4

I need to replace a repeated pattern within a word with each basic construct unit. For example I have the string "TATATATA" and I want to replace it with "TA". Also I would probably replace more than 2 repetitions to avoid replacing normal words.

I am trying to do it in Java with replaceAll method.

Michael
  • 791
  • 2
  • 12
  • 32
  • 3
    Where is your code / regex ? – TheLostMind Jun 03 '14 at 06:45
  • If you are already using replaceAll(), what is the problem? replaceAll does exactly what you want to to do (if you have a simple pattern as the one described above). – Pphoenix Jun 03 '14 at 06:46
  • I don't want to replace only "TATATATA" but any string that is repeating like that. @TheLostMind I don't have any regex ideas. – Michael Jun 03 '14 at 06:48
  • Please show your code. – Sanjeev Jun 03 '14 at 06:48
  • 1
    Do you mean any repeating characters like TATATATA or YTYTYT or ABCABCABC which may be present in a string ? – Kenneth Clark Jun 03 '14 at 06:49
  • I would like to know if there is a way to match any repeating patterns. What is that thing with my code? I don't have any code this is why I am asking. – Michael Jun 03 '14 at 06:51
  • Look Ahead, Look back with Regex, String#contains(), String#indexOf() etc can be used for this.. But show us your effort – TheLostMind Jun 03 '14 at 06:51
  • Guys, we are talking about an one-liner probably. Either you know it or you don't. I don't see how that "show the code" is helping people. Thanks. – Michael Jun 03 '14 at 06:52
  • @ddmichael: I do not think it is possible to write code that finds *any repeating pattern*. Technically all text is then a repeating pattern, only that it might just be repeated once. – Pphoenix Jun 03 '14 at 06:56
  • @Pphoenix: I was afraid of that. I am looking for patterns within a word though, do you think that's possible? – Michael Jun 03 '14 at 06:58
  • @ddmichael: Yes! You only have define what you see as a pattern. Example: If you have TAT, is that a pattern where every other letter is a T? Or are you looking for at least TATA? If you find a repeating pattern you would like to find, it will be possible to define code for it. – Pphoenix Jun 03 '14 at 07:00
  • @Pphoenix: No I am not interested in TAT, where every other letter is a T. Ideally I would like to replace A{3,} with A, TA{3,} with TAT{3,} and so on. Hence repeating patterns of one or more continuous characters. – Michael Jun 03 '14 at 07:07
  • 1
    see my answer, i think i got it – MightyPork Jun 03 '14 at 07:20

3 Answers3

9

I think you want this (works for any length of the repeated string):

String result = source.replaceAll("(.+)\\1+", "$1")

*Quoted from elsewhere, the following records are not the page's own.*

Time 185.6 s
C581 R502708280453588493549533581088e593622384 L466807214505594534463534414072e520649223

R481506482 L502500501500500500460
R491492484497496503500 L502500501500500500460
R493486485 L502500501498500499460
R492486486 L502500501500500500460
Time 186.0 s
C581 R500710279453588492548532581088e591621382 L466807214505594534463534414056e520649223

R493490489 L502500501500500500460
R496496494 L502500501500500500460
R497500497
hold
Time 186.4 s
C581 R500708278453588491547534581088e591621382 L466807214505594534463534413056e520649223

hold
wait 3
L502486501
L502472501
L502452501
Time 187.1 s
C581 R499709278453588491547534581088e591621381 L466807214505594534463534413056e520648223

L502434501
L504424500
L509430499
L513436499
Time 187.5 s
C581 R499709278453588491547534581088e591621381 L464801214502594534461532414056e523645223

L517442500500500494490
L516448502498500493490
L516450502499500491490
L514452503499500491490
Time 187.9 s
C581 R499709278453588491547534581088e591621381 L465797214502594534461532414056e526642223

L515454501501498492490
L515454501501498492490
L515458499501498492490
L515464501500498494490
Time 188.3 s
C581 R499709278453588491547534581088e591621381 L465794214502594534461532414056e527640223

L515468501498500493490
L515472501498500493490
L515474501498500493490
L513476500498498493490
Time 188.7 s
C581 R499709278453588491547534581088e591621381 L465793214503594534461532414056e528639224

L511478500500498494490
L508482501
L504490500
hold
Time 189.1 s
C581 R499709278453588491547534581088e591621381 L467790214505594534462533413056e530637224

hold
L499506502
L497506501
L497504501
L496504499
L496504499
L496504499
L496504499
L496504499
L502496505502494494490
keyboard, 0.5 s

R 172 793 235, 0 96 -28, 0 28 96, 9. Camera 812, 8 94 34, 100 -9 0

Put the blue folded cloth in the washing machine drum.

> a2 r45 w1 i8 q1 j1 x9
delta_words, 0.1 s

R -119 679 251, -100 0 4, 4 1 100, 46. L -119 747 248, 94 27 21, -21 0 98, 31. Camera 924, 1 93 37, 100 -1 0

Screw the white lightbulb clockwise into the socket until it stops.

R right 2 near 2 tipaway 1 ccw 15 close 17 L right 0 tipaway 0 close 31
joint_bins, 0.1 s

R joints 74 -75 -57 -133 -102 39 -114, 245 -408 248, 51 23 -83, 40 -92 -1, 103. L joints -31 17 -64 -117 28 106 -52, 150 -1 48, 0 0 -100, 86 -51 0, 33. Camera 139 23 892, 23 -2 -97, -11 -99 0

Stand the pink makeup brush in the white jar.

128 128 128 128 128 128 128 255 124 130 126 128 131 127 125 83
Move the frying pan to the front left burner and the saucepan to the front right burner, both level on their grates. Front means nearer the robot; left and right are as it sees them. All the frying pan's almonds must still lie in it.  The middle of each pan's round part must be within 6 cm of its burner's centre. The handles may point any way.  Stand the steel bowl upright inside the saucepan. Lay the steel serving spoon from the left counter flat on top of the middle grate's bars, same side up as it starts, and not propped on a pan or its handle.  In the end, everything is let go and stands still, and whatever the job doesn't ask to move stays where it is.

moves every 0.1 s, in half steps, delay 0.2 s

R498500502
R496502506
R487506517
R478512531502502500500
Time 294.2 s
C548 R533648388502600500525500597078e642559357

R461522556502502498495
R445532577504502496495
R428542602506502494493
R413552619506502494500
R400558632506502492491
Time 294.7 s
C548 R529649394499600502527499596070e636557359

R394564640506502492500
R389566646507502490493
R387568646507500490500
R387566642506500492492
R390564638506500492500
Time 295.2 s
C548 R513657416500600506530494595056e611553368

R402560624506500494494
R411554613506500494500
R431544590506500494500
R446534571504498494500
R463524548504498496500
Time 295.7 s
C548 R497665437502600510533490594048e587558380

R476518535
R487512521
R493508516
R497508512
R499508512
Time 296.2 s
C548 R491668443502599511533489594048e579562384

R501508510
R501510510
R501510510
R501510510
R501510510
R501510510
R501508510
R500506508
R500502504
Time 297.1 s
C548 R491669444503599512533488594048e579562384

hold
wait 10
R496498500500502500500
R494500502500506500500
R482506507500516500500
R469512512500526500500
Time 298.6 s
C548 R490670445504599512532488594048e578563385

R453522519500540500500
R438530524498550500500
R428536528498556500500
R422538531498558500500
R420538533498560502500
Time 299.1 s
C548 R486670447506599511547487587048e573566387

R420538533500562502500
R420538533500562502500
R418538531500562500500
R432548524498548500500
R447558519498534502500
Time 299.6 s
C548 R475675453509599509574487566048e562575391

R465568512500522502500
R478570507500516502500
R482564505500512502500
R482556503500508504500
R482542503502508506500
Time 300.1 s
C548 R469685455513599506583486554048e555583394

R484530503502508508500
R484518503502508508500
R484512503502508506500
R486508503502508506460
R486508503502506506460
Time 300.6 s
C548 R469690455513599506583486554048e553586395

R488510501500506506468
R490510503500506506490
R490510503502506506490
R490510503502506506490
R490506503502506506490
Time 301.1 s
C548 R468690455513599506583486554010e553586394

Or alternatively, to prioritize shorter matches:

String result = source.replaceAll("(.+?)\\1+", "$1")

It matches first a group of letters, and then it again (using back-reference within the match pattern itself). I tried it and it seems to do the trick.


Example

String source = "HEY HEY duuuuuuude what'''s up? Trololololo yeye .0.0.0";

System.out.println(source.replaceAll("(.+?)\\1+", "$1"));

// HEY dude what's up? Trolo ye .0
MightyPork
  • 18,270
  • 10
  • 79
  • 133
1

You had better use a Pattern here than .replaceAll(). For instance:

private static final Pattern PATTERN 
    = Pattern.compile("\\b([A-Z]{2,}?)\\1+\\b");

//...

final Matcher m = PATTERN.matcher(input);
ret = m.replaceAll("$1");

edit: example:

public static void main(final String... args)
{
    System.out.println("TATATA GHRGHRGHRGHR"
        .replaceAll("\\b([A-Za-z]{2,}?)\\1+\\b", "$1"));
}

This prints:

TA GHR
fge
  • 119,121
  • 33
  • 254
  • 329
1

Since you asked for a regex solution:

(\\w)(\\w)(\\1\\2){2,};

(\w)(\w): matches every pair of consecutive word characters ((.)(.) will catch every consecutive pair of characters of any type), storing them in capturing groups 1 and 2. (\\1\\2) matches anytime the characters in those groups are repeated again immediately afterward, and {2,} matches when it repeats two or more times ({2,10} would match when it repeats more than one but less than ten times).

String s = "hello TATATATA world";    
Pattern p = Pattern.compile("(\\w)(\\w)(\\1\\2){2,}");
Matcher m = p.matcher(s);
while (m.find()) System.out.println(m.group());
    //prints "TATATATA"
drew moore
  • 31,565
  • 17
  • 75
  • 112